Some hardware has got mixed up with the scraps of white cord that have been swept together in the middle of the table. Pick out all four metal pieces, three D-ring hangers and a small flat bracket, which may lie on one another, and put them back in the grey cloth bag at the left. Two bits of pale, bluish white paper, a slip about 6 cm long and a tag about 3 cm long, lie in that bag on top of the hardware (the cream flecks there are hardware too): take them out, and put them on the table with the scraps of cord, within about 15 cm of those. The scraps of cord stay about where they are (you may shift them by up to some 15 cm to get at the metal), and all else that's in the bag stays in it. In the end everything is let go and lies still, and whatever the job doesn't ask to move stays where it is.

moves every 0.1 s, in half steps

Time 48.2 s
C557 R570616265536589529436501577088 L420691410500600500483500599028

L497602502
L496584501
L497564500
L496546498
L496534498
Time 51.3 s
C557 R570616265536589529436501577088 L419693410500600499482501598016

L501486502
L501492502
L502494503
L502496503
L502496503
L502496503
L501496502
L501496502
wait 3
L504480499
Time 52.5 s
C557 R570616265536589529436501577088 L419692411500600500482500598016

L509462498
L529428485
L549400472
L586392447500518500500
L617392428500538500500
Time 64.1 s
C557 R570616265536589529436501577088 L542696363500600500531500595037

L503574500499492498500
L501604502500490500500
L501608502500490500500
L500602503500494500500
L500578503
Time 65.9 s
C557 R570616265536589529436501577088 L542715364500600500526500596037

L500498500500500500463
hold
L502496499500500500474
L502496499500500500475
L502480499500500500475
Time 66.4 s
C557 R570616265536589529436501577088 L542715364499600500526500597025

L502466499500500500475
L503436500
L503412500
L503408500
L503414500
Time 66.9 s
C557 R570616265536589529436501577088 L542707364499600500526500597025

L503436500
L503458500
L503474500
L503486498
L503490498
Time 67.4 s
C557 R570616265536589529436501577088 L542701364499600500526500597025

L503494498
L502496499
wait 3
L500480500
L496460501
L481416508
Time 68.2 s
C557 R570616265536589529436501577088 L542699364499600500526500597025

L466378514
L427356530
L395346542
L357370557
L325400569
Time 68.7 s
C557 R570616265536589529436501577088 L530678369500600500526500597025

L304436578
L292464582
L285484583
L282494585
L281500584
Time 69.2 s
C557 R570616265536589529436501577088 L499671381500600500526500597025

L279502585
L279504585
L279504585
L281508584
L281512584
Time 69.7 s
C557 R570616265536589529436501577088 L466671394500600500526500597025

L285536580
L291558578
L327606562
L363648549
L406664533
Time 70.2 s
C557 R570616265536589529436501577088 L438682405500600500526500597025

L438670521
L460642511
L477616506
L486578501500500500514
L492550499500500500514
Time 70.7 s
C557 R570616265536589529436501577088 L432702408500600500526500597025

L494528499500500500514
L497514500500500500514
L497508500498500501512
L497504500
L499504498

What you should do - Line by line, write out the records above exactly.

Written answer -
Some hardware has got mixed up with the scraps of white cord that have been swept together in the middle of the table. Pick out all four metal pieces, three D-ring hangers and a small flat bracket, which may lie on one another, and put them back in the grey cloth bag at the left. Two bits of pale, bluish white paper, a slip about 6 cm long and a tag about 3 cm long, lie in that bag on top of the hardware (the cream flecks there are hardware too): take them out, and put them on the table with the scraps of cord, within about 15 cm of those. The scraps of cord stay about where they are (you may shift them by up to some 15 cm to get at the metal), and all else that's in the bag stays in it. In the end everything is let go and lies still, and whatever the job doesn't ask to move stays where it is.

moves every 0.1 s, in half steps

Time 48.2 s
C557 R570616265536589529436501577088 L420691410500600500483500599028

L497602502
L496584501
L497564500
L496546498
L496534498
Time 51.3 s
C557 R570616265536589529436501577088 L419693410500600499482501598016

L501486502
L501492502
L502494503
L502496503
L502496503
L502496503
L501496502
L501496502
wait 3
L504480499
Time 52.5 s
C557 R570616265536589529436501577088 L419692411500600500482500598016

L509462498
L529428485
L549400472
L586392447500518500500
L617392428500538500500
Time 64.1 s
C557 R570616265536589529436501577088 L542696363500600500531500595037

L503574500499492498500
L501604502500490500500
L501608502500490500500
L500602503500494500500
L500578503
Time 65.9 s
C557 R570616265536589529436501577088 L542715364500600500526500596037

L500498500500500500463
hold
L502496499500500500474
L502496499500500500475
L502480499500500500475
Time 66.4 s
C557 R570616265536589529436501577088 L542715364499600500526500597025

L502466499500500500475
L503436500
L503412500
L503408500
L503414500
Time 66.9 s
C557 R570616265536589529436501577088 L542707364499600500526500597025

L503436500
L503458500
L503474500
L503486498
L503490498
Time 67.4 s
C557 R570616265536589529436501577088 L542701364499600500526500597025

L503494498
L502496499
wait 3
L500480500
L496460501
L481416508
Time 68.2 s
C557 R570616265536589529436501577088 L542699364499600500526500597025

L466378514
L427356530
L395346542
L357370557
L325400569
Time 68.7 s
C557 R570616265536589529436501577088 L530678369500600500526500597025

L304436578
L292464582
L285484583
L282494585
L281500584
Time 69.2 s
C557 R570616265536589529436501577088 L499671381500600500526500597025

L279502585
L279504585
L279504585
L281508584
L281512584
Time 69.7 s
C557 R570616265536589529436501577088 L466671394500600500526500597025

L285536580
L291558578
L327606562
L363648549
L406664533
Time 70.2 s
C557 R570616265536589529436501577088 L438682405500600500526500597025

L438670521
L460642511
L477616506
L486578501500500500514
L492550499500500500514
Time 70.7 s
C557 R570616265536589529436501577088 L432702408500600500526500597025

L494528499500500500514
L497514500500500500514
L497508500498500501512
L497504500
L499504498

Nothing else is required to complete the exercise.